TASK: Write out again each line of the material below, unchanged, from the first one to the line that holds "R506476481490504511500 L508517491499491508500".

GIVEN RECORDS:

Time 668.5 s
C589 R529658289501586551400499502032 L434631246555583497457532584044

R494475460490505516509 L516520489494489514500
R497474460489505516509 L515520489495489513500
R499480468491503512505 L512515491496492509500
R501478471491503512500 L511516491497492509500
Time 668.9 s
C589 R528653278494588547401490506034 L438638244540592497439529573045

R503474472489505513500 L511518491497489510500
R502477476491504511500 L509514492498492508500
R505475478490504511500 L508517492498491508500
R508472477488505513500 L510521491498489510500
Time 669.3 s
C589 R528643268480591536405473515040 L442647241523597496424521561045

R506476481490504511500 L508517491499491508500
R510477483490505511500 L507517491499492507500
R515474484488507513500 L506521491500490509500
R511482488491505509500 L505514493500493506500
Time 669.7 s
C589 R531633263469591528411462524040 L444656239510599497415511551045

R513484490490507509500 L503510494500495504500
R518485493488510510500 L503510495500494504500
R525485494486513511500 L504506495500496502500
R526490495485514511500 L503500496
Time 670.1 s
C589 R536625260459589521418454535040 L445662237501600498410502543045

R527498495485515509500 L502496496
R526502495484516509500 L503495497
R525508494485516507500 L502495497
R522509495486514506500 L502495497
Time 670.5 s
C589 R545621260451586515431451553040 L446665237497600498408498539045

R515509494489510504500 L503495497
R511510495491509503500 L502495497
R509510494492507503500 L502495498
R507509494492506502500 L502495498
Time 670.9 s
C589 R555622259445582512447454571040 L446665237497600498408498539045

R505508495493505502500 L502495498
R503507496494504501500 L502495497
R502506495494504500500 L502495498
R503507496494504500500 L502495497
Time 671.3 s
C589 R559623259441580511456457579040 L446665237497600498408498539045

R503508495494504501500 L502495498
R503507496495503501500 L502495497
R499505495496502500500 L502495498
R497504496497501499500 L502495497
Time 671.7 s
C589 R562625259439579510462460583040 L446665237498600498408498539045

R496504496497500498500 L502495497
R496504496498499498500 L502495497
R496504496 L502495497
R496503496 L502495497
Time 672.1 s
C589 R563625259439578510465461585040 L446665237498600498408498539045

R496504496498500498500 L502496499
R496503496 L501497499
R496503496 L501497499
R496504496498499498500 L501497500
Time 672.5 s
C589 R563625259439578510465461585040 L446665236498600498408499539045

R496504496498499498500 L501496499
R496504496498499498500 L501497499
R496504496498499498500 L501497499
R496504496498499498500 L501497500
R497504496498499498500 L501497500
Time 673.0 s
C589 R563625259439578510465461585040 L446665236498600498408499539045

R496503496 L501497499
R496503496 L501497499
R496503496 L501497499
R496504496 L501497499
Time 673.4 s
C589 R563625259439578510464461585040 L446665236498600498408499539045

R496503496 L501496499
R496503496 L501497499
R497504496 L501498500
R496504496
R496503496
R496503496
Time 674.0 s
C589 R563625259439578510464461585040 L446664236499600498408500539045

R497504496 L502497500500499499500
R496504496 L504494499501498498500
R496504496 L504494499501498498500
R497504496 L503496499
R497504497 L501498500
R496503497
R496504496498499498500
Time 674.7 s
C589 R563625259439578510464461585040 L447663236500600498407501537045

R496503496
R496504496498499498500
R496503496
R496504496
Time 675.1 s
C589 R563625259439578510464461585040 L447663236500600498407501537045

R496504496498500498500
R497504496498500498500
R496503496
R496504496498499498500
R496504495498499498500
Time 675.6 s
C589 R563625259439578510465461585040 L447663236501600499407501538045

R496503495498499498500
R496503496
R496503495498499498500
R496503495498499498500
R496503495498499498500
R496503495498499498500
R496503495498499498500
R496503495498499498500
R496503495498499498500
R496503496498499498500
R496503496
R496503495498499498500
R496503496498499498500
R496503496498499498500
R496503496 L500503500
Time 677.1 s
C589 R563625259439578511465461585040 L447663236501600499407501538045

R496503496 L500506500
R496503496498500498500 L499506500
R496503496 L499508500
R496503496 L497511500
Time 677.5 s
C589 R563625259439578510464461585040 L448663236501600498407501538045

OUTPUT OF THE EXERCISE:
Time 668.5 s
C589 R529658289501586551400499502032 L434631246555583497457532584044

R494475460490505516509 L516520489494489514500
R497474460489505516509 L515520489495489513500
R499480468491503512505 L512515491496492509500
R501478471491503512500 L511516491497492509500
Time 668.9 s
C589 R528653278494588547401490506034 L438638244540592497439529573045

R503474472489505513500 L511518491497489510500
R502477476491504511500 L509514492498492508500
R505475478490504511500 L508517492498491508500
R508472477488505513500 L510521491498489510500
Time 669.3 s
C589 R528643268480591536405473515040 L442647241523597496424521561045

R506476481490504511500 L508517491499491508500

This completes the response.